Zero-ten: It is Europe we have to worry about
Thursday 16th December 2010, 3:00PM GMT.
From Richard Murphy, director, Tax Research LLP.
SIR Philip Bailhache (JEP, 14 December) is wrong when he says Jersey’s fight over zero-ten is with the UK. It never has been, and it is not now.
Indeed, until 2009 it is almost certainly true that the UK provided considerable protection for the Crown Dependencies against the impact of the EU Code of Conduct on Business Taxation.
It is well known that Dawn Primarolo MP, who chaired this group for a decade while a UK Treasury Minister from 1997 onwards, took the view Jersey now promotes that personal taxation was outside the scope of the code and as such zero-ten worked despite the continued ring fence created by the enforced distributions of companies being taxable within the personal taxation system even though this was very obviously a blatant ruse designed to undermine the whole purpose of the code.

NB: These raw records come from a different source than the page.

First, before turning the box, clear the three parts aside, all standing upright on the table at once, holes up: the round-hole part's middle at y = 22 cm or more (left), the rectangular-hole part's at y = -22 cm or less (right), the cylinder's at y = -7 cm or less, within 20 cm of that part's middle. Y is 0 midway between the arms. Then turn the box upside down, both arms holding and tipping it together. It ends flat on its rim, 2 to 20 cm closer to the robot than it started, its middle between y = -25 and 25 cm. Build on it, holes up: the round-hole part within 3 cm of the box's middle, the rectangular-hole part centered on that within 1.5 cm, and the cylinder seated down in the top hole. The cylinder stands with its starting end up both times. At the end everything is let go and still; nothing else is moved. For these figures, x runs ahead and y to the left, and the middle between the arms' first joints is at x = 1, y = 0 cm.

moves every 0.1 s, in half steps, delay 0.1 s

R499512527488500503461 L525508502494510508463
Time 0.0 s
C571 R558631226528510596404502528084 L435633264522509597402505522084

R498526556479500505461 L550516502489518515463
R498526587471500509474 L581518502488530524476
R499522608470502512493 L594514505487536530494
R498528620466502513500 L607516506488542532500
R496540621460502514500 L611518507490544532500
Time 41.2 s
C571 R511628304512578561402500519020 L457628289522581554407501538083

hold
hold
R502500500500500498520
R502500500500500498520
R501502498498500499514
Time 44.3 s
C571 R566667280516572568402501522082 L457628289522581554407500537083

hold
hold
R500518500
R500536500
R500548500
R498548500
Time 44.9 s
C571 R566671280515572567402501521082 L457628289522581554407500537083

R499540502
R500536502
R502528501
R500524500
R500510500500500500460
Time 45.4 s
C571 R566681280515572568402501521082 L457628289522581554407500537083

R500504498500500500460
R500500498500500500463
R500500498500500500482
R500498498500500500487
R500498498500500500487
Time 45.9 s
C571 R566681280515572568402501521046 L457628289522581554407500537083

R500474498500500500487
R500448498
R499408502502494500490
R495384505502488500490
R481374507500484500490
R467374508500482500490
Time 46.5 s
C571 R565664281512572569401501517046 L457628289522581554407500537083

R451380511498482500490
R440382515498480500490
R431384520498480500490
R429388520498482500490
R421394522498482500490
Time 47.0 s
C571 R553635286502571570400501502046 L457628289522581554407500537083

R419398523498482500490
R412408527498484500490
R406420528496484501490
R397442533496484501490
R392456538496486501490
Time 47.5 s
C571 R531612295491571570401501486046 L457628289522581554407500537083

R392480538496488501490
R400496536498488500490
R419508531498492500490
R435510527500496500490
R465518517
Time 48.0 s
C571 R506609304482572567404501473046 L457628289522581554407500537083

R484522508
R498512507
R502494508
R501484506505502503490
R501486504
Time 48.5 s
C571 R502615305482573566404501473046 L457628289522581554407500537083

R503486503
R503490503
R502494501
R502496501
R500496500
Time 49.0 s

It was only in 2009 that this position changed in the Treasury, when more enlightened ministers stood back and looked at what they were being asked to support and realised it was akin to blatant and aggressive tax avoidance. They then withdrew their support for the position the Crown Dependencies have maintained. To their credit coalition ministers have supported this view.
Whether or not they did and do, however, is not relevant. It was always going to be the European Commission who reviewed the compliance of the Crown Dependencies with the code and their reviews, undertaken recently and which I have seen, are unambiguous. In terms of overall approach and in respect of three out of the five detailed areas where compliance is required the European Commission has found that the zero-ten systems of each Crown Dependency (including, implicitly, Guernsey) failed to comply with the code of conduct. This was not a UK decision. I stress, the technical analysis was done by EU staff. I have seen their work and the rulings are unambiguous. They have been adopted by EcoFin on behalf of the European Commission as a result.
It is equally unambiguous that the UK must comply with this decision and impose – I stress, impose, even if against the will of the Crown Dependencies – this decision on Jersey, Guernsey and the Isle of Man. But that is not whether or not the Treasury wants to do so; it is because the EU requires the UK to do so because as far as the EU is concerned the Crown Dependencies are, at least for these purposes, part of the UK.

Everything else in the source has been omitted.